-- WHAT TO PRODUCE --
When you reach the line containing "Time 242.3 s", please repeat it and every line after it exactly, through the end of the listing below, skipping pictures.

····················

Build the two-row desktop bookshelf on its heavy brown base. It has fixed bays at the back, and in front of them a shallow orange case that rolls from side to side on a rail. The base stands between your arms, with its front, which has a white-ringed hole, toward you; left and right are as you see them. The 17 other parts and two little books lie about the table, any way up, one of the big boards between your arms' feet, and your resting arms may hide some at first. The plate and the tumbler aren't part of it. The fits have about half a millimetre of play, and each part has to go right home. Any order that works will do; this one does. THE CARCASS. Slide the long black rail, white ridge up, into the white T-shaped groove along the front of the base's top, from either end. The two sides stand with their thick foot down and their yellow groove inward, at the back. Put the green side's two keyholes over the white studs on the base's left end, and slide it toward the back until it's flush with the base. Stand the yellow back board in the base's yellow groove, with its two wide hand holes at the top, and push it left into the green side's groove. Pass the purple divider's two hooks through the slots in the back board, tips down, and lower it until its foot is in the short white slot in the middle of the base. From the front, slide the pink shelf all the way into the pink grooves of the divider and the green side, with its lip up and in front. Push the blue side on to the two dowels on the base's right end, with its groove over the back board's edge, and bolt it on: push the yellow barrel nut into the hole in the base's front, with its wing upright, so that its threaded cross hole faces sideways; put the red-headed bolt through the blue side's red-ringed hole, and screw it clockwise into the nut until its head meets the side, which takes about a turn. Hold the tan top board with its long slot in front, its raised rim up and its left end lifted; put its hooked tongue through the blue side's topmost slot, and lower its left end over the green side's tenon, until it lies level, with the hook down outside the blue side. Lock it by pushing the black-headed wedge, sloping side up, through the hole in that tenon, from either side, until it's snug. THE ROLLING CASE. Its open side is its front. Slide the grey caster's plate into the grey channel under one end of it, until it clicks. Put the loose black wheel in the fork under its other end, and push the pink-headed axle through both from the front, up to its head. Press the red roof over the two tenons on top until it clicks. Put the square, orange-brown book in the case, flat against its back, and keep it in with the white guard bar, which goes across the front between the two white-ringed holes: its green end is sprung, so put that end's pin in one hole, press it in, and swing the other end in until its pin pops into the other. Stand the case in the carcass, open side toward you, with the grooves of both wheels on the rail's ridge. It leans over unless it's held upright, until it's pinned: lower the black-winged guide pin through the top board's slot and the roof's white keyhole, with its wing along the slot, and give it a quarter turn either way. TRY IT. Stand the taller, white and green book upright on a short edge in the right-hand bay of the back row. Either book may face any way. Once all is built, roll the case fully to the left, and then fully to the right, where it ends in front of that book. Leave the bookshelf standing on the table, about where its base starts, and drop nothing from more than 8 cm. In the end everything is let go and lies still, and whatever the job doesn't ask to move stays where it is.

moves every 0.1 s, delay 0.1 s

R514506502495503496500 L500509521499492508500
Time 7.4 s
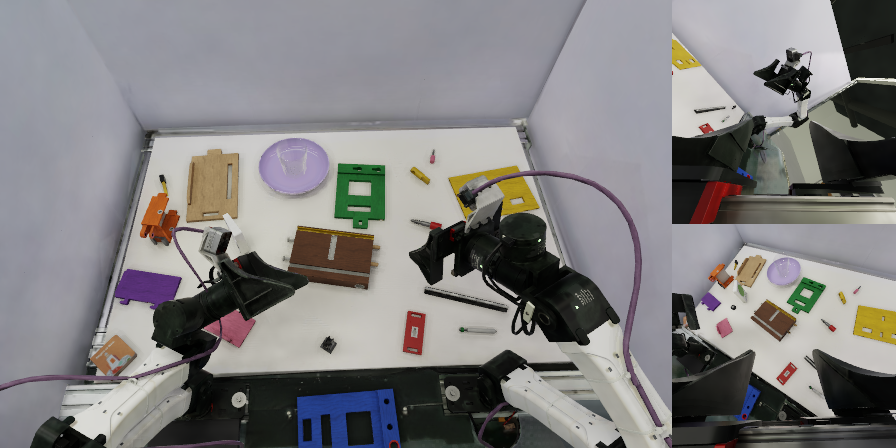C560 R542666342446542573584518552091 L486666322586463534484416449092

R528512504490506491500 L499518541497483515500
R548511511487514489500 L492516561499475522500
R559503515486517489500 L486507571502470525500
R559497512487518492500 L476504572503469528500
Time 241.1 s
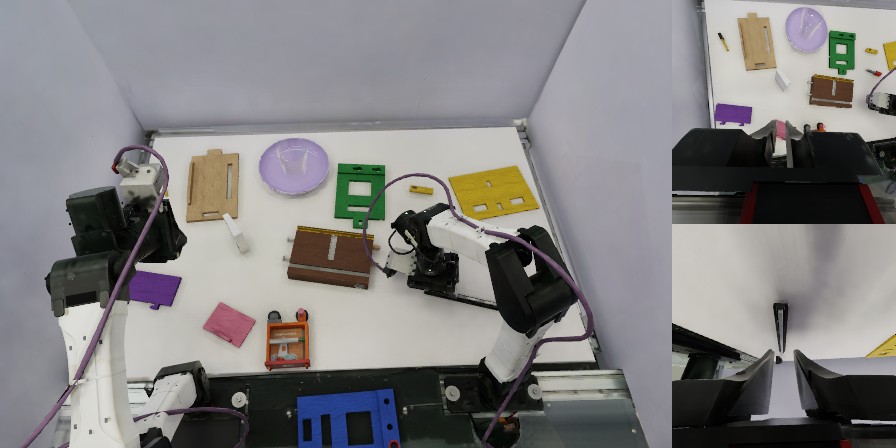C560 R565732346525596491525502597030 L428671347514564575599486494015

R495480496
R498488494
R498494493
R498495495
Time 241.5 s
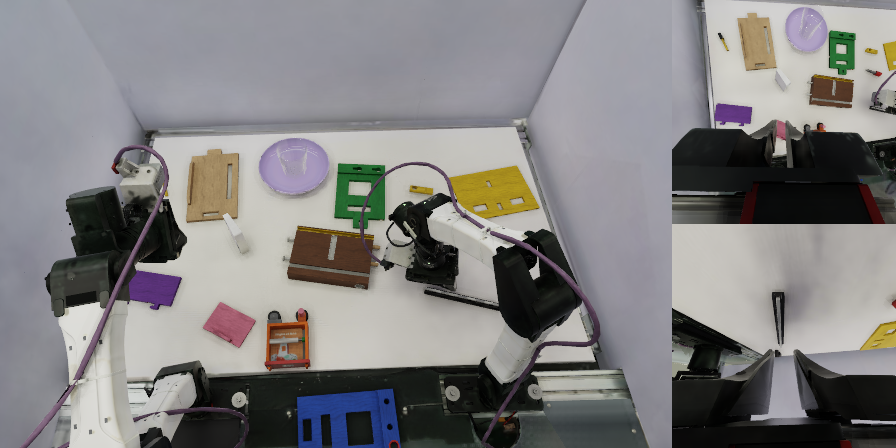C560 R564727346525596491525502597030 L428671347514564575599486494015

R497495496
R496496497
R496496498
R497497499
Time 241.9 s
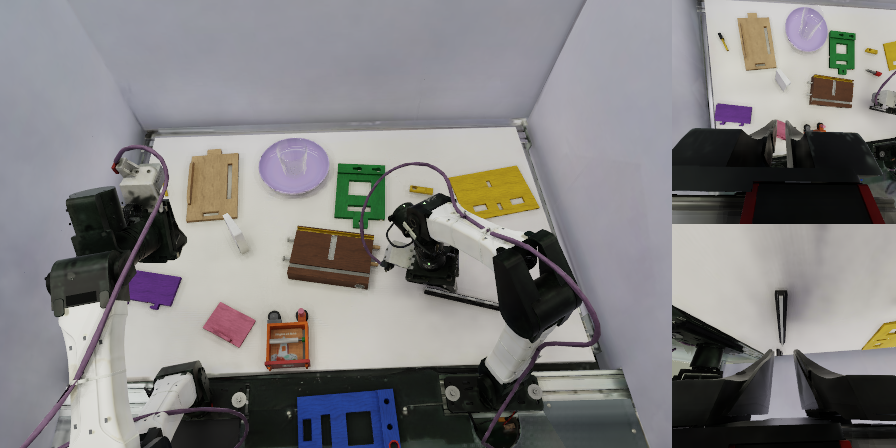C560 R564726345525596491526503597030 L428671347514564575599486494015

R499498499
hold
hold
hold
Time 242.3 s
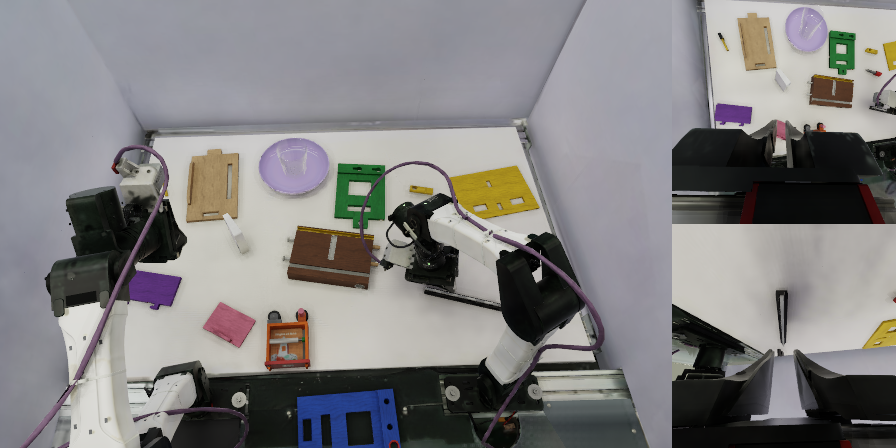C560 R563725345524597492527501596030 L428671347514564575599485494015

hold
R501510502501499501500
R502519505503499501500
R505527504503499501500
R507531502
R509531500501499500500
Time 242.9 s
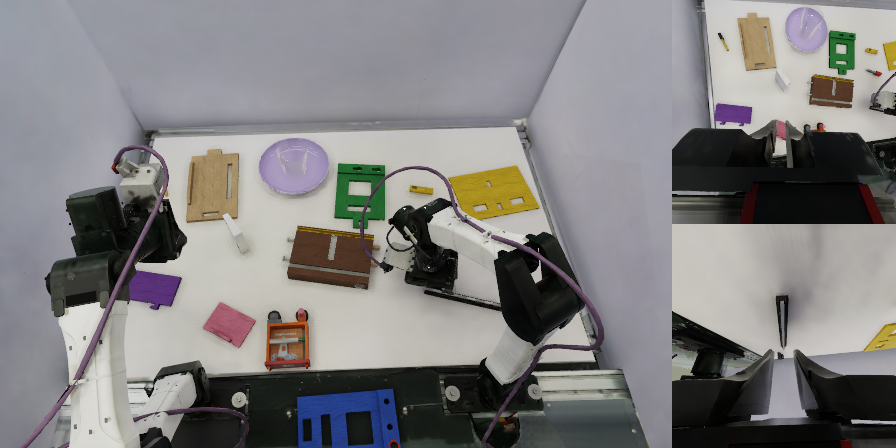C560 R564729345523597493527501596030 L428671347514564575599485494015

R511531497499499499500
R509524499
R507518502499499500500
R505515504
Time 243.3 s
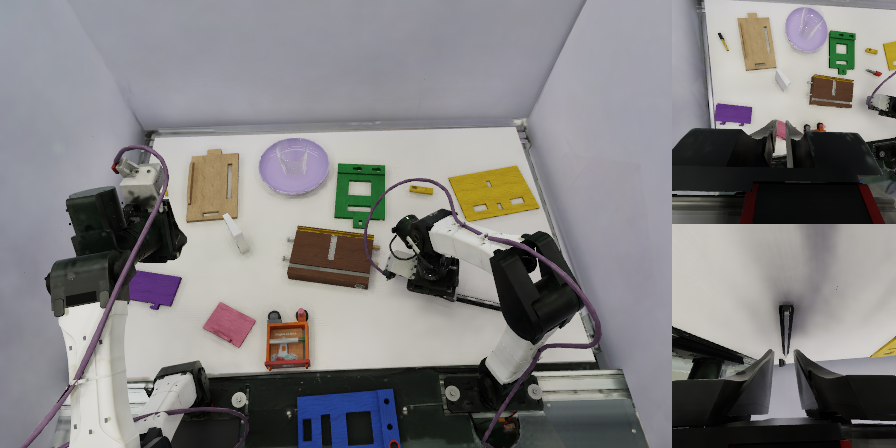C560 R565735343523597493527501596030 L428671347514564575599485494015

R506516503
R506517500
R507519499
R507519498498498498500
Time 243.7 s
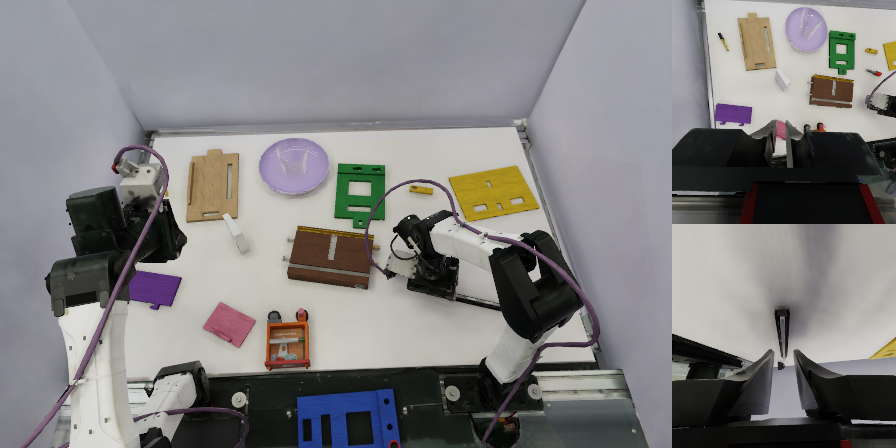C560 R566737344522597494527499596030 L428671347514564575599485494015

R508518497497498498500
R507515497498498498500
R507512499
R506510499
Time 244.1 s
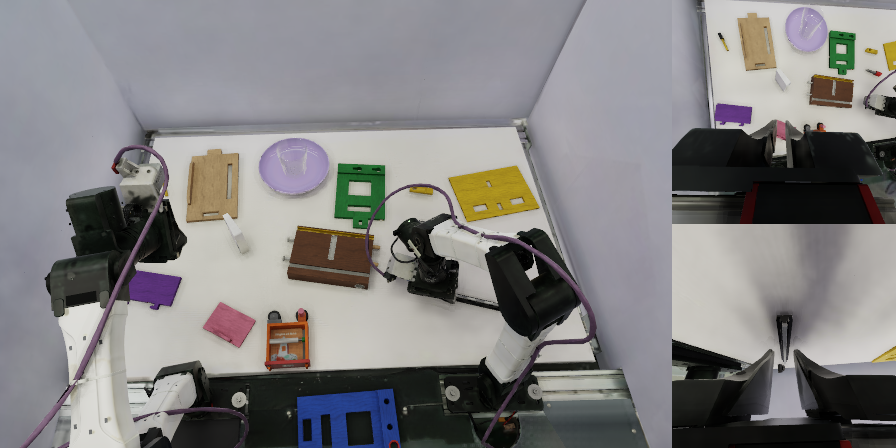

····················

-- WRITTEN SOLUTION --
Time 242.3 s
C560 R563725345524597492527501596030 L428671347514564575599485494015

hold
R501510502501499501500
R502519505503499501500
R505527504503499501500
R507531502
R509531500501499500500
Time 242.9 s
C560 R564729345523597493527501596030 L428671347514564575599485494015

R511531497499499499500
R509524499
R507518502499499500500
R505515504
Time 243.3 s
C560 R565735343523597493527501596030 L428671347514564575599485494015

R506516503
R506517500
R507519499
R507519498498498498500
Time 243.7 s
C560 R566737344522597494527499596030 L428671347514564575599485494015

R508518497497498498500
R507515497498498498500
R507512499
R506510499
Time 244.1 s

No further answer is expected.